In the following examples, the boxplot will use the mean for the middle line and mean +/- 1.96 standard deviation for the whiskers:
normMap <- BoxWhiskerDataMapping$new(
x = "Country",
y = "Age",
fill = "Sex",
ymin = tlfStatFunctions$`mean-1.96sd`,
middle = tlfStatFunctions$mean,
ymax = tlfStatFunctions$`mean+1.96sd`
)
normBoxplot <- plotBoxWhisker(
data = pkRatioData,
metaData = pkRatioMetaData,
dataMapping = normMap
)
normBoxplot
In this example, the boxplot use also mean +/- standard deviation for the box edges
normMap2 <- BoxWhiskerDataMapping$new(
x = "Country",
y = "Age",
fill = "Sex",
ymin = tlfStatFunctions$`mean-1.96sd`,
lower = tlfStatFunctions$`mean-sd`,
middle = tlfStatFunctions$mean,
upper = tlfStatFunctions$`mean+sd`,
ymax = tlfStatFunctions$`mean+1.96sd`
)
normBoxplot2 <- plotBoxWhisker(
data = pkRatioData,
metaData = pkRatioMetaData,
dataMapping = normMap2
)
normBoxplot2
Important: If you override the defaults this way, please make sure to specify this in the plot annotations as you are basically redefining a boxplot and the reader might not be aware of this and will misinterpret the plot.
3.5. Outlier functions
Default outliers are flagged when outside the range from 25th
percentiles - 1.5 x IQR to 75th percentiles + 1.5 x IQR, as suggested by
McGill and implemented by the current boxplot functions from ggplot
(geom_boxplot
). However, these default can also be
overridden.
In the following example, outliers will be flagged when values are out of the 10th-90th percentiles, while whiskers will go until these same percentiles:
outlierMap <- BoxWhiskerDataMapping$new(
x = "Country",
y = "Age",
fill = "Sex",
ymin = tlfStatFunctions$`Percentile10%`,
ymax = tlfStatFunctions$`Percentile90%`,
minOutlierLimit = tlfStatFunctions$`Percentile10%`,
maxOutlierLimit = tlfStatFunctions$`Percentile90%`
)
outlierBoxplot <- plotBoxWhisker(
data = pkRatioData,
metaData = pkRatioMetaData,
dataMapping = outlierMap
)
outlierBoxplot
3.4. plotConfiguration of boxplots:
BoxWhiskerPlotConfiguration
To define the properties of the boxes and points of the box whisker plots, a BoxWhiskerPlotConfiguration object can be defined to overwrite the default properties. The ribbons and points fields will define how the boxes and outliers will be handled.

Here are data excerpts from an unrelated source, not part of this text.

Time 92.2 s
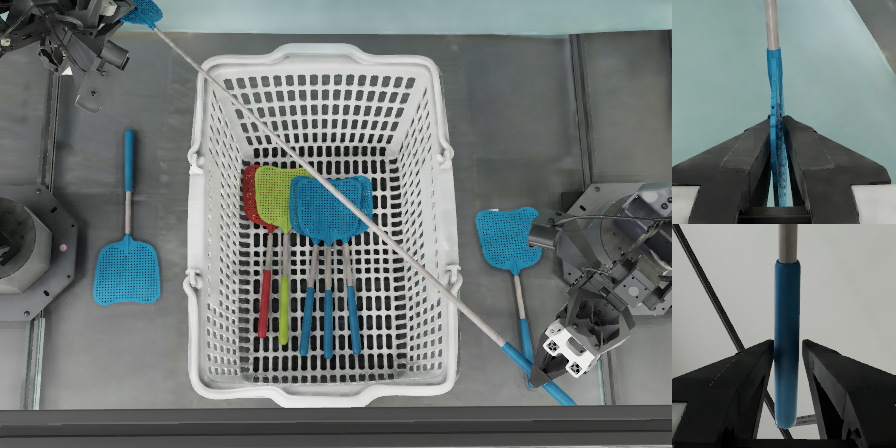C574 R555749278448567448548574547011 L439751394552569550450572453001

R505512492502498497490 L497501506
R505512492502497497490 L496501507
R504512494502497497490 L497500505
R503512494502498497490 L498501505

Using the previous example where country was defined in
x
and gender as color
.
# Define a PlotConfiguration object using smart mapping
boxplotConfiguration <- BoxWhiskerPlotConfiguration$new(
data = pkRatioData,
metaData = pkRatioMetaData,
dataMapping = xPopFillSexMap
)
# Change the properties of the box colors
boxplotConfiguration$ribbons$fill <- c("pink", "dodgerblue")

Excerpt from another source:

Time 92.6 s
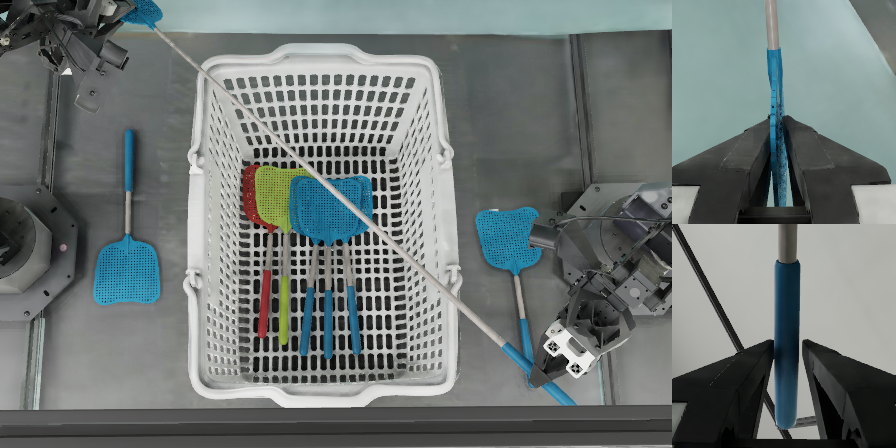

boxplotConfiguration$ribbons$color <- "orange"
# Change the properties of the points (outliers)
boxplotConfiguration$points$size <- 2
boxplotConfiguration$points$shape <- Shapes$diamond
plotBoxWhisker(
data = pkRatioData,
metaData = pkRatioMetaData,
dataMapping = xPopFillSexMap,
plotConfiguration = boxplotConfiguration
)
4. Further utility of BoxWhiskerDataMapping
Since the boxplot data mapping performs an aggregation of the data,
it possible to get directly the resulting aggregated statistic as a
table using getBoxWhiskerLimits()
. Similarly, it can be
used to flag any values out of a certain range using
getOutliers()
.
For instance, using the example from section 3.5, one can get the following results
boxplotSummary <- outlierMap$getBoxWhiskerLimits(pkRatioData)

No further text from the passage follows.